Это был чрезвычайно значимый шаг вперед, однако подобные операции требовали мастерства, которым мало кто владел. Оперировать в наполненном кровью сердце вслепую, используя всего два или три пальца, которые удастся протиснуть через предсердный колодец, – все это было довольно опасной затеей. Нужно было придумать какое-то другое, более технологичное решение, и к тому времени, как Гросс в 1953 году отчитался о своей работе, такое решение уже было найдено. В сентябре того года хирург Джон Гиббон из Филадельфии рассказал об успешном применении одного устройства, которое впоследствии превратило операции на открытом сердце в рядовую процедуру. Это был воистину исторический момент, однако он остался практически никем не замеченным: Гиббон представил результаты своих изысканий на небольшой местной медицинской конференции, про проведение которой мало кто из его коллег вообще знал. Как это ни странно, изобретатель аппарата искусственного кровообращения провел совсем немного операций, после чего навсегда забросил кардиохирургию.
* * *
При том, что изначально Джон Хейшам Гиббон-младший – известный как Джек – подумывал стать поэтом, карьера врача для него была практически неизбежной. Его отец был выдающимся хирургом, одним из первых в США, кто смог зашить рану на сердце, к тому же три предыдущих поколения семьи Гиббон тоже были медиками. Вскоре после поступления в клиническую ординатуру в Гарварде у Гиббона зародилась идея, разработке которой он посвятил следующую четверть века.

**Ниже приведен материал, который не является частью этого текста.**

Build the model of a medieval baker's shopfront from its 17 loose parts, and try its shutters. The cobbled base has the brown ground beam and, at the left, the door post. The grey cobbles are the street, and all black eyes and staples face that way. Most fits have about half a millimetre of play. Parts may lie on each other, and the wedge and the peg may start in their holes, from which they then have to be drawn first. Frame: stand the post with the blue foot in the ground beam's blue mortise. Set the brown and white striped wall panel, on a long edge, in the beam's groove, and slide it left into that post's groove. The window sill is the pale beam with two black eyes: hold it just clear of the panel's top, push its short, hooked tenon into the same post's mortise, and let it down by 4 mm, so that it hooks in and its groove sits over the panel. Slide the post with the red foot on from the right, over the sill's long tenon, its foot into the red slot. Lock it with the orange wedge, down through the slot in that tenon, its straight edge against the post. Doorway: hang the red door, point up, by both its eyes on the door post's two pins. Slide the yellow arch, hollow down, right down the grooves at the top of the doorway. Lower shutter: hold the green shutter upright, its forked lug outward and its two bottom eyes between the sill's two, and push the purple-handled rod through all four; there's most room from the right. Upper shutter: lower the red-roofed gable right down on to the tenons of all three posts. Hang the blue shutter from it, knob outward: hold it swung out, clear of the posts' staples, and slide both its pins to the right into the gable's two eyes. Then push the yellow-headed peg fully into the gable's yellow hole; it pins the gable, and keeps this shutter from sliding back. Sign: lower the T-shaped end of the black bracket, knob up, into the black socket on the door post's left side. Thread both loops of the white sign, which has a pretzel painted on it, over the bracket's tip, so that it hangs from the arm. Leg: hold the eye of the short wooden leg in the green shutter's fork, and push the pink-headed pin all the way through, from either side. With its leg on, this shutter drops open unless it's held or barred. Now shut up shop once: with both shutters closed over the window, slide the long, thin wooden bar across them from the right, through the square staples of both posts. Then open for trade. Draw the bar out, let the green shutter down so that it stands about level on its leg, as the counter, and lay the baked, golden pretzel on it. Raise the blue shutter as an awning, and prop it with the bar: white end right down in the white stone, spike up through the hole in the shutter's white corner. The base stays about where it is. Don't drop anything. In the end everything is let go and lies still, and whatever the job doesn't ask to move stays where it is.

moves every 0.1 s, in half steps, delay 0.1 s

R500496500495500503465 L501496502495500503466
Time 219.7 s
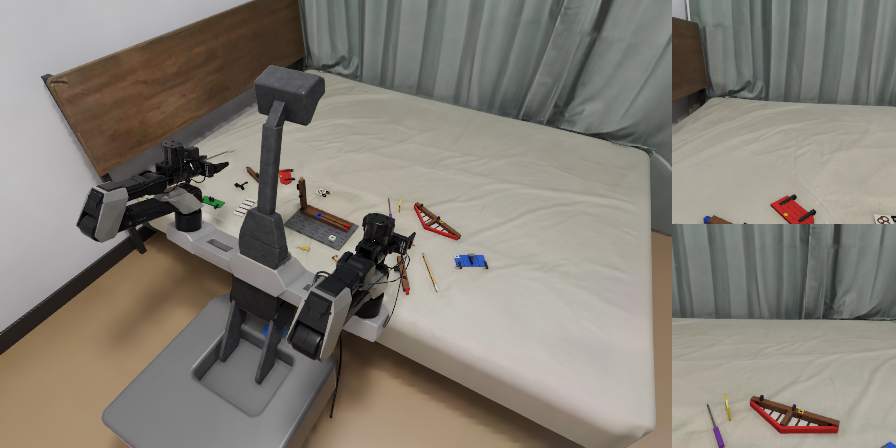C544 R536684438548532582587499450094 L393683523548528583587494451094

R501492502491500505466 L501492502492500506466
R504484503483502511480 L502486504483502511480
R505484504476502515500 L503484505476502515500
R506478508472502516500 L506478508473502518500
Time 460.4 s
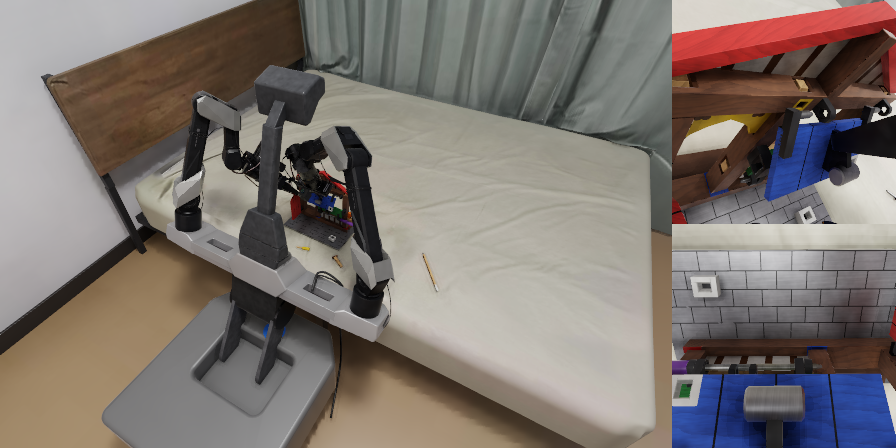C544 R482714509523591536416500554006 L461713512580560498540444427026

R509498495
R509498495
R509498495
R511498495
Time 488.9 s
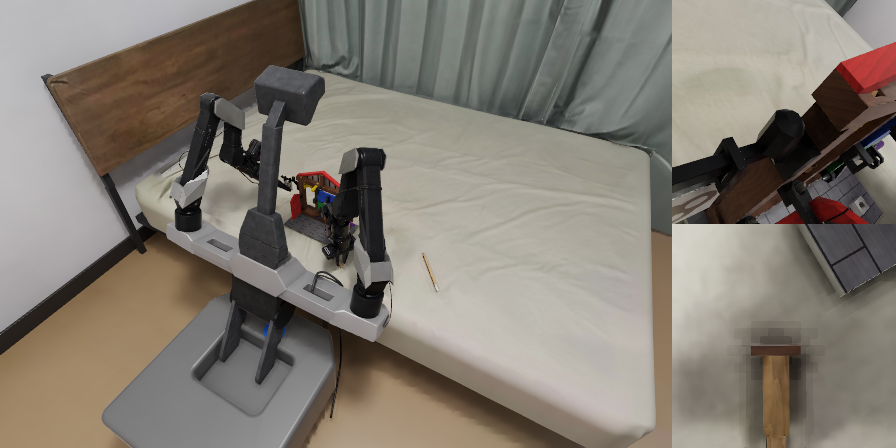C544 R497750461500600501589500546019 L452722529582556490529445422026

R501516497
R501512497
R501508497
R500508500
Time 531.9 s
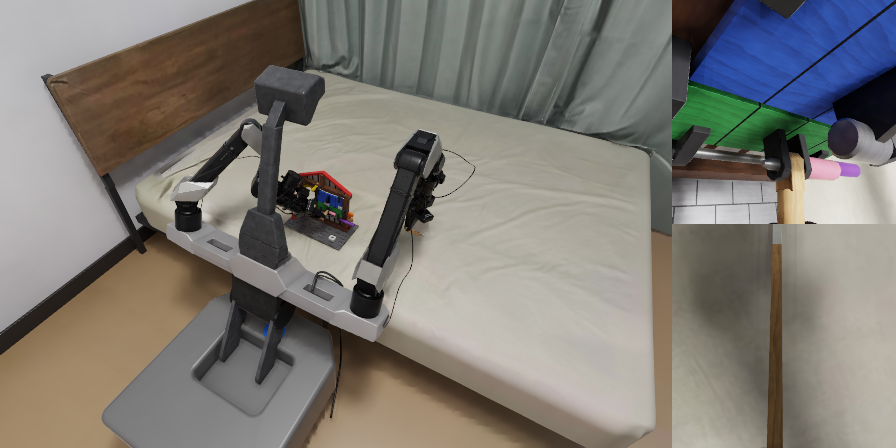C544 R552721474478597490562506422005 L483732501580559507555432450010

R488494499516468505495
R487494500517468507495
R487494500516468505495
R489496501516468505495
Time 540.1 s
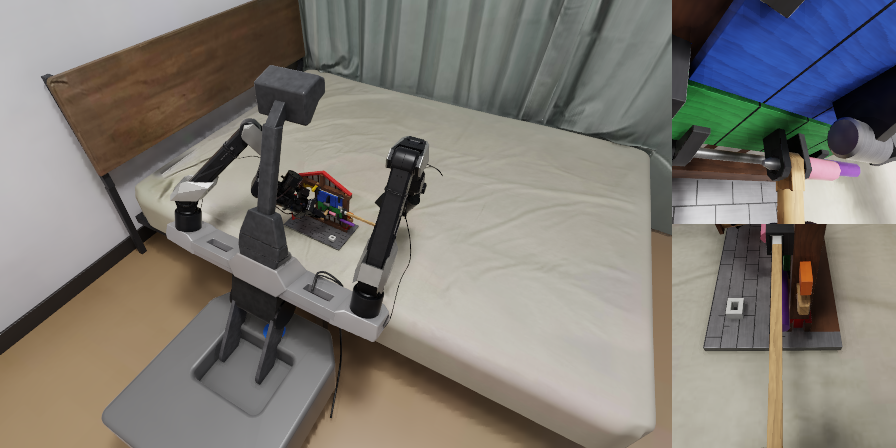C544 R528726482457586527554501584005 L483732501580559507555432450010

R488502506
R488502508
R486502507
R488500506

Подтолкнул его к этому случай, произошедший в 1931 году. У одной женщины, которую положили в больницу на плановую операцию, внезапно появилась сильная боль в груди. Как оказалось, у нее случилась эмболия легочной артерии – закупорка сосуда тромбом, что угрожало ее жизни. Старший хирург Эдвард Д. Черчилль принял решение поместить ее в операционную, где хирургическая бригада провела целую ночь, наблюдая, как угасает ее жизнь. В восемь часов утра на следующий день ее пульс остановился, и тогда была проведена экстренная операция, но женщину уже нельзя было спасти. Годы спустя Гиббон вспоминал о своем отчаянии во время той бессонной ночи:
«Той бесконечной ночью, когда я беспомощно наблюдал, как пациентка борется за жизнь, ее кровь все больше темнеет, а вены все больше раздуваются, ко мне сама собой пришла эта идея. Если бы мы могли непрерывно забирать часть синей крови из раздутых вен пациентки, добавлять в эту кровь кислород и выпускать из нее углекислый газ, а затем так же непрерывно вводить ставшую теперь красной кровь обратно в артерии пациентки, то, возможно, мы смогли бы спасти ей жизнь».
Это, собственно, и есть краткое описание принципа работы современного аппарата искусственного кровообращения – устройства, которое забирает кровь из человеческого тела, заменяет содержащийся в ней углекислый газ на кислород, а затем закачивает ее обратно в тело, временно беря на себя функции сердца и легких пациента. Первые разработанные Гиббоном аппараты предназначались прежде всего для экстренных операций по спасению пациентов с эмболией легочной артерии – он не сразу понял, что их можно также использовать и в кардиохирургии.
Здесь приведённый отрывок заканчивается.